Женщина бесцельно поднималась по улице, кажущейся ей обжорным рядом, и вдруг увидела своего сына. Он рано утром, ещё в темноте, ушёл на сбор апельсинов и, конечно, не попал, запутавшись в чужом календаре. Высокий подросток стоял у витрины обувного магазина и рассматривал сказочные богатства. Мать испытала боль, похожую на удар в солнечное сплетение, и, задохнувшись на миг, тихонько застонала от жалости к своему мальчику.
Он был одет как клоун - бродяга. Видимо, спросонья натянул что попало: из-под коротких штанов младшего брата, виднелись голые икры и, спада-ющие на калошеобразные туфли, самовязанные салатовые носки. Волосы были непричесаны и сбиты набок. В руке болталась дурацкая оранжевая ко-шёлка. Женщина подошла и тронула сына за руку: "У тебя будет сколько угодно самых лучших ботинок, штанов, машин. Ты будешь богатым и удивительно счастливым." Он ответил: "Конечно, мама". Боль от удара утихла, но не прошла совсем, а так и осталась, даже когда позже сын одел нормальные кроссовки, сел за руль машины. Потом она поняла почему не излечилась: не услышала в ответ тогда, перед шикарной витриной с отражением двух нищих: "У нас всё будет, мама." Кажется, случилось то "важное", о чём предупреждали её литературные голоса и что выпрыгнуло перед ней вдруг, и о чём лучше забыть или не будет сил жить. Не всегда есть силы осознать своё одиночество, особенно перед временем, когда прошлое - это то, от чего бежал и что лучше забыть, а будущее, которое было связано с ребёнком и потому казалось обжитой вечностью, становится вдруг и навсегда чем-то вроде "пятого угла", выход из которого только в бессознанье - небытие. Временные обстоятельства, которые она хотела принять почти как приключение (представьте, одни, голодные, без языка, искали работу и, надо заметить, весьма профессионально...), не сдерживаемые будущим, о котором мог свидетельствовать только сын, обрели постоянство - данность, ограниченную теперь только малозначащей датой, связанной с собственным дыханием и биением сердца. В этой данности эталоном постоянства могла быть, разве что, зубная пломба с гарантией на год. Вот, пожалуй, соломинка в один год для утопающей в стихии времени, не сдерживаемой условностью искусных календарных табличек. Казалось, всё было то же, но не совсем. Да... что-то случилось с Миром, потому что женщина увидела себя в октябре 1990 года в центре враждебно незнакомой истории и географии. В этом календаре близился карнавал Великой Революции, но окунуться в него было уже невозможно, а несказанное сыном "мы", не позволило довериться начавшемуся Тишрею шестого тысячелетия. И женщина вспомнила то, что читала прежде о других и что теперь случилось с ней и увлекло из гаваней множества календарей в открытый океан времени. "Да, да помню... конечно... не сказал "мы будем" - не стало завтра... мгновение остановилось и застало врасплох, протянутая к сыну рука слепыми пальцами тронула горячий воздух.

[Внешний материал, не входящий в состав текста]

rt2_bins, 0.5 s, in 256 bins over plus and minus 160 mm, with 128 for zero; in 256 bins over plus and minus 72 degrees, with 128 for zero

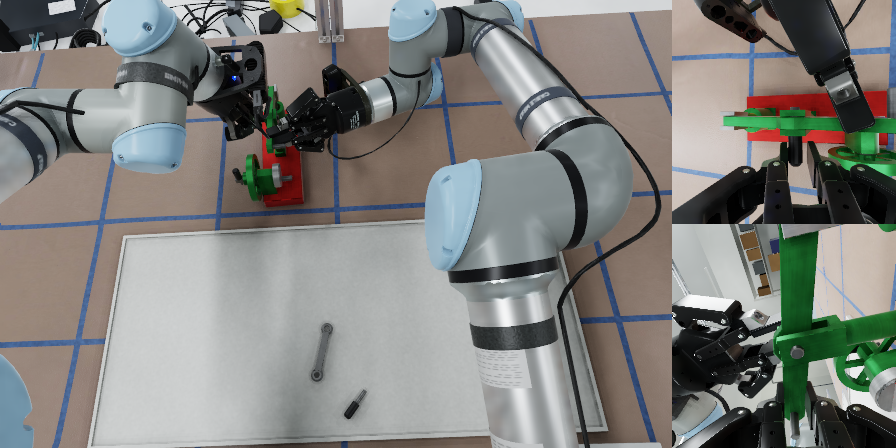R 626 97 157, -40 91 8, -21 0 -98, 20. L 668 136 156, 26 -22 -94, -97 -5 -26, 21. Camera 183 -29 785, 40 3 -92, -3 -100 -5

Принять за данность хаос выше сил. Стремление к нежизни в этом мире, как главное движение приму. Шар - в лузу, горы - в море, краски - в ком тускнеющей палитры, где живут последней мыслью серые глаза.
Женщина вспомнила пережитое уже однажды и легкомысленно забытое в годы её двадцатилетнего семейного царства. "Да, конечно, так было уже - была свобода от мы - дикая вольница времени, сметающая границы между прошлым, настоящим и будущим" - и, как и тогда, захлебнувшись в подхватившем её потоке, ухватилась за сгустившийся в иерусалимском полудне фантом: "О-кей... что за безумие зависеть от двух коротких слов, почти восклицания. Он сказал: "Конечно, мама" - он согласился, доверился мне... мой голодный мальчик, заброшенный на пересечение неверных календарей... я сама и есть мы и пока люблю, свободна от одиночества... любящий принимает мы, как данность."
Думая так, женщина потихоньку успокоилась, осваиваясь и обживая своё спасение, свою новую жизнь, свой незатейливый календарь, где точкой отсчёта опять стала её любовь, когда не жаль себя и в распахнутось обнажённой души запросто входит милосердие и там возникает дом в яблоневом саду, у окна на столе ваза с цветами, стопка школьных учебников, белая чашка, тикают ходики в общем ритме с утихшим временем.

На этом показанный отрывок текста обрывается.